Chhattisgarh may amend state law to counter farm legislation
According to a senior government official privy to the developments, the Chhattisgarh government, where the Congress is in power, has not opted for new bills to negate the central legislations because it could be in direct conflict with it.Updated: Oct 27, 2020, 00:53 IST
To counter the three agriculture laws enacted by the Centre last month, the Chhattisgarh government has decided to amend its own law on agricultural produce to bring in specific safeguards for farmers, senior state government officials aware of the development said, adding that this is a different route to what the Punjab government took when it passed a new set of legislation to negate the central laws.
A draft of the Chhattisgarh Agriculture Produce Market (Amendment) Bill, 2020, was on Monday approved by the state cabinet at a meeting chaired by chief minister Bhupesh Baghel, and would be tabled in the special assembly session to be held on Tuesday and Wednesday.
Chhattisgarh is the second state after Punjab to hold a special session of the assembly to counter the central laws. The Punjab assembly had on October 20 passed four bills and a resolution to invalidate the three farm laws, guaranteeing minimum support price (MSP) for wheat and paddy growers, and provide for imprisonment of not less than three years and fine for its sale or purchase below the MSPs, even as it is yet to get presidential ascent for the state legislations.
In first week of November, Rajasthan government too will call a special session of the assembly in which bills to provide MSP protection for seven staple crops would be introduced, state government officials said.
According to a senior government official privy to the developments, the Chhattisgarh government, where the Congress is in power, has not opted for new bills to negate the central legislations because it could be in direct conflict with it.
“So, the state government has decided to amend its own Chhattisgarh Agriculture Produce Market Act for safeguarding the interests of the local farmers,” the official said on condition of anonymity.

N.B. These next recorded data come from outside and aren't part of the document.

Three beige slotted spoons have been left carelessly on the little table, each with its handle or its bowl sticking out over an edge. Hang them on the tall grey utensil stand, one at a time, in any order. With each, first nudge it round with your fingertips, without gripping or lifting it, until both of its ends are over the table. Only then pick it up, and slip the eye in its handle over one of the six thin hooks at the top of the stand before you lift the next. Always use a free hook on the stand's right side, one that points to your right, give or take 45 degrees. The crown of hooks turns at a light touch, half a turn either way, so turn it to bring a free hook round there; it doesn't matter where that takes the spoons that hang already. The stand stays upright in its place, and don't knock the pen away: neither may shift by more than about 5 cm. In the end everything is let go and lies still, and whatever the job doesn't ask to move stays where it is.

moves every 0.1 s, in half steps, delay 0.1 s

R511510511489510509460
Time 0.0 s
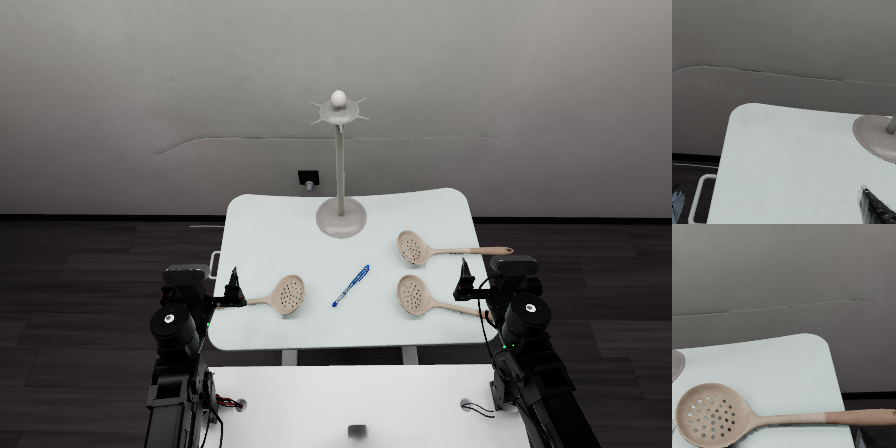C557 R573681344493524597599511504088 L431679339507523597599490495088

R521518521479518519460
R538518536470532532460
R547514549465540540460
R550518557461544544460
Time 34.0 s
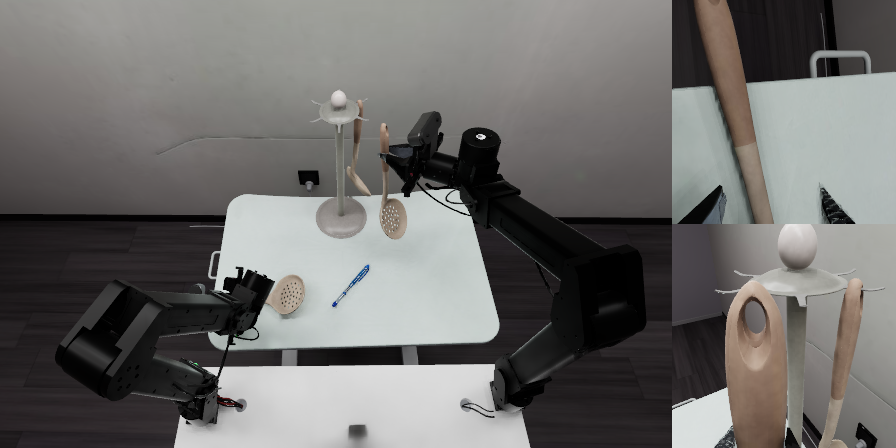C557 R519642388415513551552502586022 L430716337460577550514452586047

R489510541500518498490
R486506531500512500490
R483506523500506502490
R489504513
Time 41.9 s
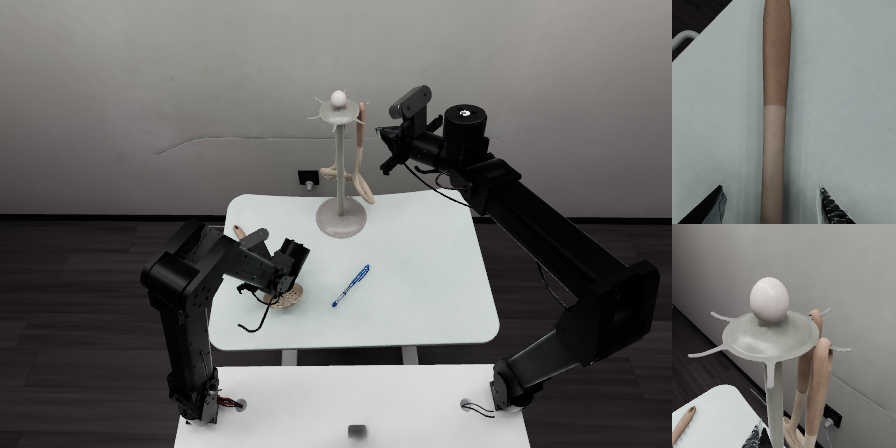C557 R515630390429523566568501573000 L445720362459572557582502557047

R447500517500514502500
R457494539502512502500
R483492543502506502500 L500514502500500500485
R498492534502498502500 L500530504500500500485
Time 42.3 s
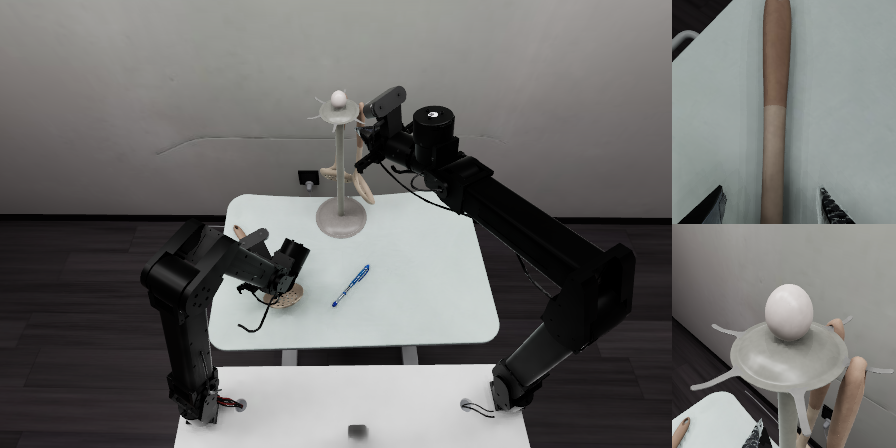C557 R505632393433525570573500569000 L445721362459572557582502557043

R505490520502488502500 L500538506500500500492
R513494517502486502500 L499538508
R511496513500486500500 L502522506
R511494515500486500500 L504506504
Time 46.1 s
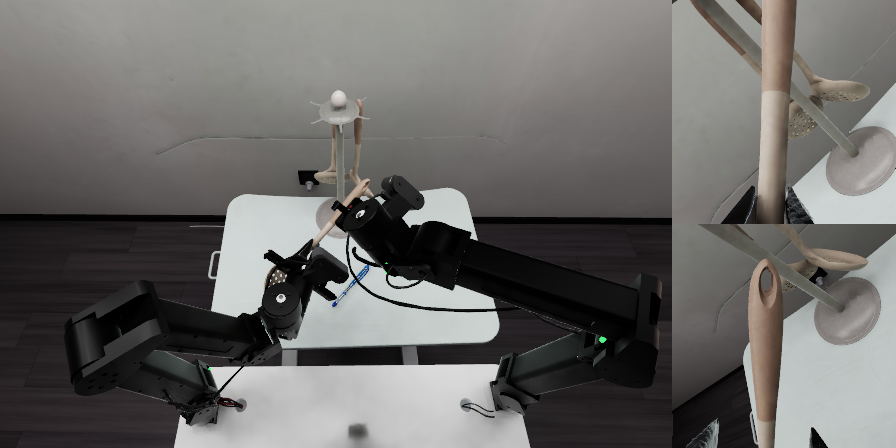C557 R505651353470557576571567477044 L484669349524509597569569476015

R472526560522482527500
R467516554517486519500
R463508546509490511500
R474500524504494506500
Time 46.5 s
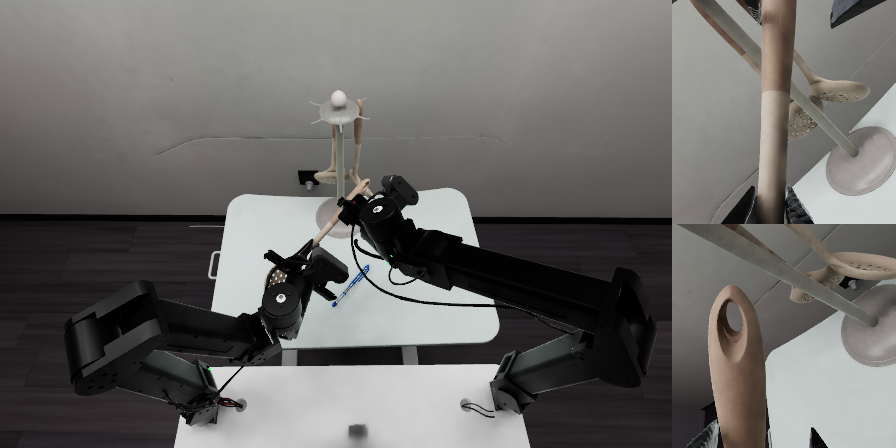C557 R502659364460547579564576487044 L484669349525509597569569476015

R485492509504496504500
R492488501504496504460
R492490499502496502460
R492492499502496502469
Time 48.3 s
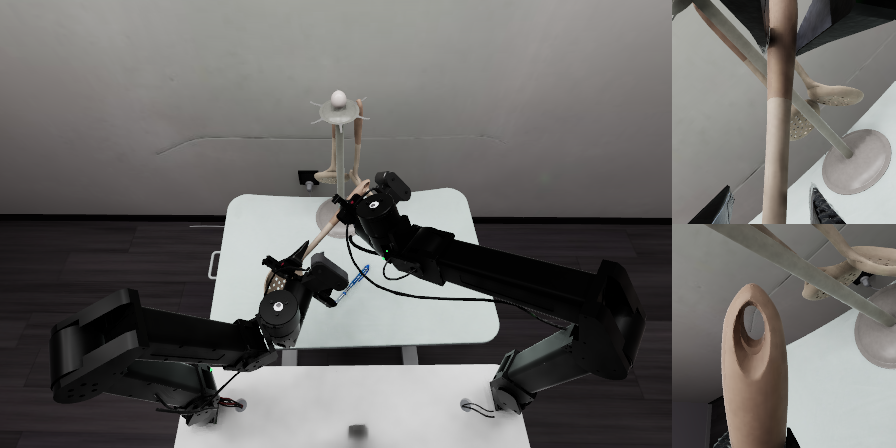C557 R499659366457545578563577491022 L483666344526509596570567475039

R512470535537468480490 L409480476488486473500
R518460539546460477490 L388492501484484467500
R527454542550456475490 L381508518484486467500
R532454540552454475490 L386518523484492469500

The Farmers’ Produce Trade and Commerce (Promotion and Facilitation) Bill, 2020; the Farmers (Empowerment and Protection) Agreement on Price Assurance, Farm Services Bill, 2020; and the Essential Commodities (Amendment) Bill 2020 were pushed through in Parliament last month. Big farmers’ groups, particularly in Punjab and Haryana, say the Centre’s farm reforms could pave the way for the dismantling of the system of MSPs and that deregulation will leave them vulnerable to powerful agribusinesses and in an even weaker negotiating position than before.
Agriculture minister Ravindra Chaubey said that of the three central laws, the federal government has gone back to original position on the Essential Commodities (Amendment) Bill, 2020, after the onion crisis in the country. “As far as other two bills are concerned, the Chhattisgarh government will not bring any law to negate them but will amend Chhattisgarh Agriculture Produce Market Act. The aim is to counter the central law with our own state laws,” he said.
The minister said the amendments by the state will increase the “operating area” of mandis to the entire state, like Rajasthan did in September to limit the impact of central farm laws.
“Through these amendments, we would be able to audit and investigate the procurement by private companies,” Chaubey said, adding that the Constitution has given the state government power to make laws for agriculture.
On why Chhattisgarh has opted for a different route than that of Punjab, a senior official at the Chief Minister’s Office said getting the governor’s approval for a new law would be difficult. “But, widening the ambit of our own APMC law will not be in conflict with the central farm laws and the governor should not have any problem in approving it,” the official said.